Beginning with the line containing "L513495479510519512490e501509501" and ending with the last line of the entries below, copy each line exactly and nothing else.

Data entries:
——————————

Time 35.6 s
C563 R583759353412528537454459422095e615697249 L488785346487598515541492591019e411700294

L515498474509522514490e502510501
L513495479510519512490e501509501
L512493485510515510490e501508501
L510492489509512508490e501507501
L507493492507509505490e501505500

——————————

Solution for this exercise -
L513495479510519512490e501509501
L512493485510515510490e501508501
L510492489509512508490e501507501
L507493492507509505490e501505500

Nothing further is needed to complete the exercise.